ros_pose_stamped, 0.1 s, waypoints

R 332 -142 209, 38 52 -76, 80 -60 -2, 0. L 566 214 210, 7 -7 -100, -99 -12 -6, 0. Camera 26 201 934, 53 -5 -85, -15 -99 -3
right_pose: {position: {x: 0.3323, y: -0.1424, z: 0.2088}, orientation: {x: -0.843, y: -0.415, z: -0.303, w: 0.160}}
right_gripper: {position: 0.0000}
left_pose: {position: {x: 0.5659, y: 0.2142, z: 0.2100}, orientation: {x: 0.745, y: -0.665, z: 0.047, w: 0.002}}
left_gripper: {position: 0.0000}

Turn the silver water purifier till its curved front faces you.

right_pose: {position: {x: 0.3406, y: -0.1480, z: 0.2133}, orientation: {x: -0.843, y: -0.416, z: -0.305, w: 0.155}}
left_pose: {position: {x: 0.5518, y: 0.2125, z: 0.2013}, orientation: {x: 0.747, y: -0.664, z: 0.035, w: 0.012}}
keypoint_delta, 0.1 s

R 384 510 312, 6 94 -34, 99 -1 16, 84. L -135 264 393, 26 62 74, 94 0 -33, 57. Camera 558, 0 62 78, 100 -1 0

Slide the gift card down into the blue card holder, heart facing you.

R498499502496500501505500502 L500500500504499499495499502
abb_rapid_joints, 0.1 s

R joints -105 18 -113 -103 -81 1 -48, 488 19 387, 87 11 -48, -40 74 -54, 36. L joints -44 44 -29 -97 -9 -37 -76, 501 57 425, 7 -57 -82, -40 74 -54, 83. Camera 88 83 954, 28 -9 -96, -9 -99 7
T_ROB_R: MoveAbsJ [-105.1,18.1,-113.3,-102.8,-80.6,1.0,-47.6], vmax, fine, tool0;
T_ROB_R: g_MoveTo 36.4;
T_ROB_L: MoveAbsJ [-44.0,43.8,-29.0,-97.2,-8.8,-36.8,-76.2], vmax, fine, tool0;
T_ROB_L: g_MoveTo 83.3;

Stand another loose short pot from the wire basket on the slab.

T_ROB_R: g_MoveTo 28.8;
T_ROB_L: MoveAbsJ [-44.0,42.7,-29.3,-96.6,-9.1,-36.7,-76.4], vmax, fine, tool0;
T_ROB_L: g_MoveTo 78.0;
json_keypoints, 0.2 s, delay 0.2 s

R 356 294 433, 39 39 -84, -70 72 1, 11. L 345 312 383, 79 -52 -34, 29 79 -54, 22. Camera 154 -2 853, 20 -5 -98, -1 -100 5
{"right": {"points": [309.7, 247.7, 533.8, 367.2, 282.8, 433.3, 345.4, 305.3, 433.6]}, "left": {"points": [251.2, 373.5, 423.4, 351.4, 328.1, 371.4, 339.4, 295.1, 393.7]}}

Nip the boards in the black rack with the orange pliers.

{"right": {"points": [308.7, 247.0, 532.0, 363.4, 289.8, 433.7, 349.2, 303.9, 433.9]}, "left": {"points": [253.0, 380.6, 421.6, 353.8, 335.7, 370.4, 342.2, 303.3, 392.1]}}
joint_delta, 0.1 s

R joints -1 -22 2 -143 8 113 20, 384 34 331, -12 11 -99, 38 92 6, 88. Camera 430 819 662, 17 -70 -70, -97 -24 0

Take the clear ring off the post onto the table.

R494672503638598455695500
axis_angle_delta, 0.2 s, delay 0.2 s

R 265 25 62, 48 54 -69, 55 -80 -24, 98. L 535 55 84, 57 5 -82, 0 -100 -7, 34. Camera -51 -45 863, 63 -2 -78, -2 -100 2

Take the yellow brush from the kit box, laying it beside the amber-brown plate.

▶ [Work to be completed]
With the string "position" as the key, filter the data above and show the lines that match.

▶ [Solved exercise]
right_pose: {position: {x: 0.3323, y: -0.1424, z: 0.2088}, orientation: {x: -0.843, y: -0.415, z: -0.303, w: 0.160}}
right_gripper: {position: 0.0000}
left_pose: {position: {x: 0.5659, y: 0.2142, z: 0.2100}, orientation: {x: 0.745, y: -0.665, z: 0.047, w: 0.002}}
left_gripper: {position: 0.0000}
right_pose: {position: {x: 0.3406, y: -0.1480, z: 0.2133}, orientation: {x: -0.843, y: -0.416, z: -0.305, w: 0.155}}
left_pose: {position: {x: 0.5518, y: 0.2125, z: 0.2013}, orientation: {x: 0.747, y: -0.664, z: 0.035, w: 0.012}}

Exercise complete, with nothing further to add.